Bahkan beberapa guru menyadari bahwa siswa begitu menikmati kegiatan di sekolah sampai tidak ingin pulang. Tentu, masih ada guru yang menerapkan pendekatan lebih keras, tetapi secara keseluruhan, banyak guru yang sudah mulai menerapkan metode yang lebih menyenangkan dalam pembelajaran, termasuk dalam mata pelajaran matematika. Dulu, matematika dianggap sulit oleh banyak siswa, tetapi dengan strategi baru yang diterapkan, anak-anak menjadi lebih senang belajar matematika. Dampak positif ini membuat siswa merasa lebih betah di sekolah, menciptakan lingkungan belajar yang lebih kondusif dan menyenangkan.
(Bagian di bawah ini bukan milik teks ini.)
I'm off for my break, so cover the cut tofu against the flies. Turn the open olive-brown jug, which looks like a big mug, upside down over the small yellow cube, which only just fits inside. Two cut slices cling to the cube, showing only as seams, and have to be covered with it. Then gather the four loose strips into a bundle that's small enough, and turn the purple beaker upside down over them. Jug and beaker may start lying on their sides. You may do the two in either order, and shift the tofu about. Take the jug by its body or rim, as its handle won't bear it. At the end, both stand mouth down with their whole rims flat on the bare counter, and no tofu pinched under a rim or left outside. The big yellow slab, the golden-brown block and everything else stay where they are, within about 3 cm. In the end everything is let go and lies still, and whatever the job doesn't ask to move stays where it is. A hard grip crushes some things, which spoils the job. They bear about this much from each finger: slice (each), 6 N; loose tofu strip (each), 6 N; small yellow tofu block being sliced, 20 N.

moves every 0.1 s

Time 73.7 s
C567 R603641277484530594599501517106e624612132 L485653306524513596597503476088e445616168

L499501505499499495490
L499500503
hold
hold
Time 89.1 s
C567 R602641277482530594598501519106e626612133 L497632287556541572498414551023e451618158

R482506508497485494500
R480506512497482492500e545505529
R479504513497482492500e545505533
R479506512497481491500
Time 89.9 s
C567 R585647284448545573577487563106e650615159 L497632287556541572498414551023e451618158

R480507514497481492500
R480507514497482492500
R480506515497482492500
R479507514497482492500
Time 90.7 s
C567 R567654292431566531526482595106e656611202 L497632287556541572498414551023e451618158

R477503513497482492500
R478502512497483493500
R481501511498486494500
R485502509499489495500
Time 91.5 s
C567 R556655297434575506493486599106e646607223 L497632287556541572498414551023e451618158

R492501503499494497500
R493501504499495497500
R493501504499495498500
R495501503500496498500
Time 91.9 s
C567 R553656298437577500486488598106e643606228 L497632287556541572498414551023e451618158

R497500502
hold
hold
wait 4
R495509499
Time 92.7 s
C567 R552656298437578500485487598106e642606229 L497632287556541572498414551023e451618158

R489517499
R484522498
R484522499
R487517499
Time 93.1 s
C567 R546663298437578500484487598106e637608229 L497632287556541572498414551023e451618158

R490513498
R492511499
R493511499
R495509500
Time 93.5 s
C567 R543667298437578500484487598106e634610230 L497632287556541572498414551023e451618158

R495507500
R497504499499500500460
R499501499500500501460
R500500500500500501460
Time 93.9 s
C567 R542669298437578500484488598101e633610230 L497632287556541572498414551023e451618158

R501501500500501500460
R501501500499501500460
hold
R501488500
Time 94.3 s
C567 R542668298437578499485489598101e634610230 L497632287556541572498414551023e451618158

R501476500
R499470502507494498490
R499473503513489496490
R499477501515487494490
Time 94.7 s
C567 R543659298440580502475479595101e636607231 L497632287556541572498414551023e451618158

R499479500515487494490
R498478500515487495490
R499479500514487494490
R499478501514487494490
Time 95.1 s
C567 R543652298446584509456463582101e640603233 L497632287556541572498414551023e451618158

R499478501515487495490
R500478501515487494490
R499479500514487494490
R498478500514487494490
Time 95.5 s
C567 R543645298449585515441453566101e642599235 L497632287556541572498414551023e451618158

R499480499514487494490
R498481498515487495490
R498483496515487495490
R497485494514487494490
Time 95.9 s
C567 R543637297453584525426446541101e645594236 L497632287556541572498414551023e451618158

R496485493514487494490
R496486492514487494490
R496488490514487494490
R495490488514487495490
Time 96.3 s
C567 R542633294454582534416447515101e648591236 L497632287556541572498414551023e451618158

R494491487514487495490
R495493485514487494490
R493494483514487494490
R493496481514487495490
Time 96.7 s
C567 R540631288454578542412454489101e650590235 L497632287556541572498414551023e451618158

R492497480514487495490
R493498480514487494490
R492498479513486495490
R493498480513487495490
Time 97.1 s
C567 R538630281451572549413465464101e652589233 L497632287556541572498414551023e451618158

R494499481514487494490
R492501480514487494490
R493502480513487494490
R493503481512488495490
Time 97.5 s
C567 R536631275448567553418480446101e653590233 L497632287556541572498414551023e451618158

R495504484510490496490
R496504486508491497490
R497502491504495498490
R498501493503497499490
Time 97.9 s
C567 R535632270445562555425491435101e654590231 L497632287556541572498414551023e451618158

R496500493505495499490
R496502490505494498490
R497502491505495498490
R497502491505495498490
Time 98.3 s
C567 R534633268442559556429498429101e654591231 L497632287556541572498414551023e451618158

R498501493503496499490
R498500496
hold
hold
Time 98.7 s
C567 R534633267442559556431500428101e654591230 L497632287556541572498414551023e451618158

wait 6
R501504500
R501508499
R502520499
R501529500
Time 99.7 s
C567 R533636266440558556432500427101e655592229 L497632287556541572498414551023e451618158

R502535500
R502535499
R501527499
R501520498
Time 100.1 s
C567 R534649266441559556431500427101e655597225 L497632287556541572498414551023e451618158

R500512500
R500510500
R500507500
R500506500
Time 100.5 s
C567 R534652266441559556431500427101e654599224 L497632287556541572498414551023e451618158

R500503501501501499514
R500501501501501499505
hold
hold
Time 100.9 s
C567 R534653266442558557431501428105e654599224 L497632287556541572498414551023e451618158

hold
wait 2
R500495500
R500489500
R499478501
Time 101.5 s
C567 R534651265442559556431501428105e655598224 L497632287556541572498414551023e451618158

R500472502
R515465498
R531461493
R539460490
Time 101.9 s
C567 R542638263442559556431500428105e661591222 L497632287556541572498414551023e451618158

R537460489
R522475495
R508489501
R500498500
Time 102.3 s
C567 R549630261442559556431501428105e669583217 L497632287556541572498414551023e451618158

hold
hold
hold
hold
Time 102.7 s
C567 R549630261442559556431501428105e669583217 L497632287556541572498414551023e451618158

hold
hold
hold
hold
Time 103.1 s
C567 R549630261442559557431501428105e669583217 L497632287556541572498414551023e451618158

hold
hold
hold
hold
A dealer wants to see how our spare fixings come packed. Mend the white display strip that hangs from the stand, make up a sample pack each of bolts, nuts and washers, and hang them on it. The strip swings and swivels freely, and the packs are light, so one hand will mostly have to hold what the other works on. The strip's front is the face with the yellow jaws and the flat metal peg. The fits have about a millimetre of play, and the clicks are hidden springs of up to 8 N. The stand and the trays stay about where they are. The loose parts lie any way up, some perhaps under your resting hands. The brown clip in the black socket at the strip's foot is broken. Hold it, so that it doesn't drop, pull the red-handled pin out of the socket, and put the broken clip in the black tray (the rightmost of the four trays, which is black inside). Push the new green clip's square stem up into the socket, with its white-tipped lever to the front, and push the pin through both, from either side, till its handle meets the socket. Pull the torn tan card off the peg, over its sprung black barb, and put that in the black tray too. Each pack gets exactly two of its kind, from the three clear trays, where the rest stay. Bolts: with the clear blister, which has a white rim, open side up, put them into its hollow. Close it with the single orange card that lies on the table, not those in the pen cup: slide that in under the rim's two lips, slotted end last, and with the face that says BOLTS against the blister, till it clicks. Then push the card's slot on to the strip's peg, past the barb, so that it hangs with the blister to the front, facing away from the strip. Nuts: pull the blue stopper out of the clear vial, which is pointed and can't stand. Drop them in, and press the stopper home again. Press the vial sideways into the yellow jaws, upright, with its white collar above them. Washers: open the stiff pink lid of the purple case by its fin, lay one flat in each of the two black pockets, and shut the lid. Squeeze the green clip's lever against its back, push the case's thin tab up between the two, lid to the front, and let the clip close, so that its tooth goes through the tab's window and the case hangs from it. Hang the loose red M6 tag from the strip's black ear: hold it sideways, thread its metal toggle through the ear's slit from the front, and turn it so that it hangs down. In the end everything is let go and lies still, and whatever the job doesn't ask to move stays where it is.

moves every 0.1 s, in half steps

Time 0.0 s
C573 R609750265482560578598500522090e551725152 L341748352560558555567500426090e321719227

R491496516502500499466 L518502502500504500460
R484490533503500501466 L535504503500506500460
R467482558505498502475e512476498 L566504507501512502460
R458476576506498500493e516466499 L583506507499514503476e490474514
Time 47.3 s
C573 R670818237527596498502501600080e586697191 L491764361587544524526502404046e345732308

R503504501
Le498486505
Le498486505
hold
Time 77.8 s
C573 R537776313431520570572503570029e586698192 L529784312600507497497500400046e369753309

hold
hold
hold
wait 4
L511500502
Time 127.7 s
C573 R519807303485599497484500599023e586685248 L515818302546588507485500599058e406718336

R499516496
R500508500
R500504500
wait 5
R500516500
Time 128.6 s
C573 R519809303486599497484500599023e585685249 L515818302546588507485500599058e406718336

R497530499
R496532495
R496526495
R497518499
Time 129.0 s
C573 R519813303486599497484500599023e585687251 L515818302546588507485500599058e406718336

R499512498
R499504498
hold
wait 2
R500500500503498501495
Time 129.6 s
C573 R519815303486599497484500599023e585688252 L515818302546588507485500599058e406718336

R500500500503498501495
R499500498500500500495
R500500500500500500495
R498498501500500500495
Komunitas GSM Kendal, yang baru terbentuk di akhir tahun 2023, berfokus pada pembentukan panitia dan menyusun kekuatan internal. Retno telah mengajak sekitar 20 sekolah yang memiliki visi serupa untuk bergabung. Dengan membentuk komite yang solid, komunitas ini berharap dapat mulai bergerak aktif pada Januari 2024. Agenda GSM yang kaya informasi dan inspiratif diharapkan dapat mendorong terobosan baru dalam dunia pendidikan di Kabupaten Kendal.
Retno Sulistyowati dan komunitas GSM Kendal optimis bahwa dengan dukungan penuh dari para pendidik dan birokrat, Gerakan Sekolah Menyenangkan dapat menjadi katalis perubahan positif dalam sistem pendidikan di wilayah mereka. Keinginan kuat untuk menghadirkan lingkungan belajar yang menyenangkan dan inklusif menjadi fondasi utama perjuangan mereka.